Une jeune adulte sur les six mobilise l’information sans que nous puissions statuer sur la préoccupation qu’elle permet de résoudre. En effet, l’insertion professionnelle de Mélodie (24 ans au moment de l’entretien ; travailleuse autonome ; plus haut niveau de scolarité atteint : études primaires) est identifiée à l’état final. D’une part, elle dit être bien dans son projet professionnel (maintien en emploi résolu), qui est d’avoir un service de garde en milieu familial. Elle ne déclare donc pas d’information en lien avec ce projet, probablement parce qu’elle n’y rencontre pas d’obstacle à résoudre à ce moment-là (du moins, à partir des données disponibles dans l’entretien). D’autre part, elle déclare une information à propos d’exigences générales d’embauche dans le marché du travail – une information qui n’est pas directement en lien avec son projet de garderie. Il s’agit d’exigences auxquelles elle déclare ne pas correspondre (notamment avoir un DES) et qui proviennent d’une source non spécifiée dans l’entretien :

En tout cas, j’espère que ça va fonctionner pour un bout de temps [d’avoir ma garderie à la maison], mais je veux dire, trouver un emploi, ce n’est pas facile quand tu es diabétique, parce qu’ils ne veulent pas te prendre parce que tu as un surplus de poids, ton apparence au magasin… Tu n’as pas de secondaire 5, ils te foutent dehors.

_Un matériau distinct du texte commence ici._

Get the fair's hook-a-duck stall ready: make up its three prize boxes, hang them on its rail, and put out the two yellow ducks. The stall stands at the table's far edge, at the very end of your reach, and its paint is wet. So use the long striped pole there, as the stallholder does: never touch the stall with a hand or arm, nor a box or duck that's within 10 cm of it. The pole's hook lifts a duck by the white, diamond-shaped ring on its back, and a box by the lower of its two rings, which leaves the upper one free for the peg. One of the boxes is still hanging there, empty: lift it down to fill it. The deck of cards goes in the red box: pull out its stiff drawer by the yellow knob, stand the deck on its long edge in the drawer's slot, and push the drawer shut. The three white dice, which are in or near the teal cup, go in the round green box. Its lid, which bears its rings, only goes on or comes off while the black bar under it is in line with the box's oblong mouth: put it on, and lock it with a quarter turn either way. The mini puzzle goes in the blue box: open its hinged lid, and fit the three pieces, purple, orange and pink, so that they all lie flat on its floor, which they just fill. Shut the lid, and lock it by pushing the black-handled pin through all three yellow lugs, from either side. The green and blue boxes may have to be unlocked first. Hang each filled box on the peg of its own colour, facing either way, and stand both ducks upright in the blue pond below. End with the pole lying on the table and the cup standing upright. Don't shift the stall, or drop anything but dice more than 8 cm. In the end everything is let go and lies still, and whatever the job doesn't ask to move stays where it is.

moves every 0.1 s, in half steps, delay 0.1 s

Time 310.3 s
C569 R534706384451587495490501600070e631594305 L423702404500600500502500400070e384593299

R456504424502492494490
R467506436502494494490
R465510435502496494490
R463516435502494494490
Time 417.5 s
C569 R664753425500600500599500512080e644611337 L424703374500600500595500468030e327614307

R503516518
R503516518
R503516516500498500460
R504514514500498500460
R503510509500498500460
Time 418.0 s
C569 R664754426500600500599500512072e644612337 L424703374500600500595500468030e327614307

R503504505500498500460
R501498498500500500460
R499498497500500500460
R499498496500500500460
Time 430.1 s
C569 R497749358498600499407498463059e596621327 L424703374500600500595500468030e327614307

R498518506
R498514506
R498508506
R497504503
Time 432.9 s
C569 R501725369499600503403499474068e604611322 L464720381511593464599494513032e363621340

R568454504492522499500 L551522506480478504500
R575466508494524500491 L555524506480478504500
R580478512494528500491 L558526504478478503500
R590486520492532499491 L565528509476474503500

Il semble ainsi que cette information contribue en quelque sorte à ne pas considérer immédiatement un retour dans le marché du travail dans un emploi salarié ou un retour aux études. Dans ce sens, on peut penser que cette information lui permet de valider (ou conforter) son choix de trajectoire professionnelle dans un travail autonome plutôt que salarié (qui impliquerait un retour sur le marché du travail ou un retour aux études). Comme elle le souligne : « Ma garderie, je suis fière de ça. […]. Non [je ne ferai pas de retour aux études]. Je suis bien avec ma garderie à la maison. ». Ainsi, sans pouvoir en conclure, on peut penser que bien que son projet soit déjà réalisé au moment de l’entretien, cette validation de trajectoire professionnelle vient plutôt contribuer à son maintien en emploi.